The PRC, on the other hand, will be determined to demonstrate that it is the central power in East Asia, with existential interests and the credible capability to pursue them over decades in the face of US-orchestrated resistance.

Maybe it should be understood that the beginning of the "Pacific Century" is perhaps the end of the "American Century". That would certainly be an ironic coda to President Obama's visit.

Notes
1. The Philippines Takes China to Court, but It's Public Opinion That Will Decide, April 3, 2014.
2. See here.
3. Philippines: Invite all SE Asia to Pacific pact, Yahoo News, April 10, 2014.
4. China warns US ahead of Obama's visit, fearing high-profile tilt over disputed isles, Reuters, April 10, 2014.
5. Japan to Let US Assume Control of Nuclear Cache, The New York Times, March 23, 2014.
6. Evan Medeiros: China's attempt to isolate Japan worsens bilateral relations, The Asahi Shimbun, April 6, 2014.
7. Top Marine in Japan: If tasked, we could retake the Senkakus from China, Stars and Stripes, April 11, 2014.
8. Asahi poll: 63% oppose Abe's attempt to lift ban on collective self-defense, The Asahi Shimbun, April 7, 2014.
9. Nobody can contain China's development: defense chief, Xinhua, April 8, 2014.

 

1 comment:

  1. Good read

    The case of Taiwan and Japan is of particular concern in this subject, Japan more due to the dubious matter of Abe and the resurgent far right, it seems like an exceptionally odd choice to pamper to proven evil to "contain" a theoretical one.
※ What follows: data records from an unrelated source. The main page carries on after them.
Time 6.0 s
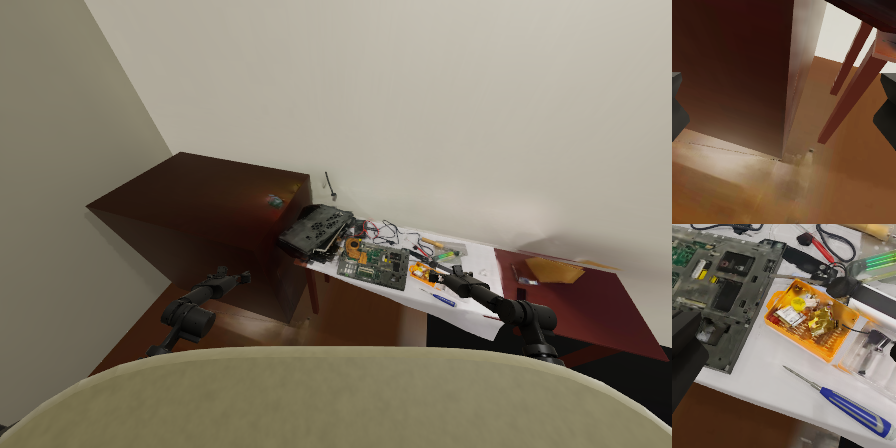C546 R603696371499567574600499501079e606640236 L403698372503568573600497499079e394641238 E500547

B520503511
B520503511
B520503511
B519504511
    The case of Taiwan is perhaps much more dire, the current trend suggest Taiwan would likely deescalate into a Thailand style partial anarchy regardless of the outcome of the election this year and in 2014, given that since the precedent is set, it's only a matter of time before the DPP takes these sort of cou.. I mean protest further, or the KMT returning the favor in kind. Once it goes past a certain point, China would almost surely intervene, even if it's just out of domestic opinion pressure.

    It is hard to see how the USA can react to that sort of situation and come out looking strong.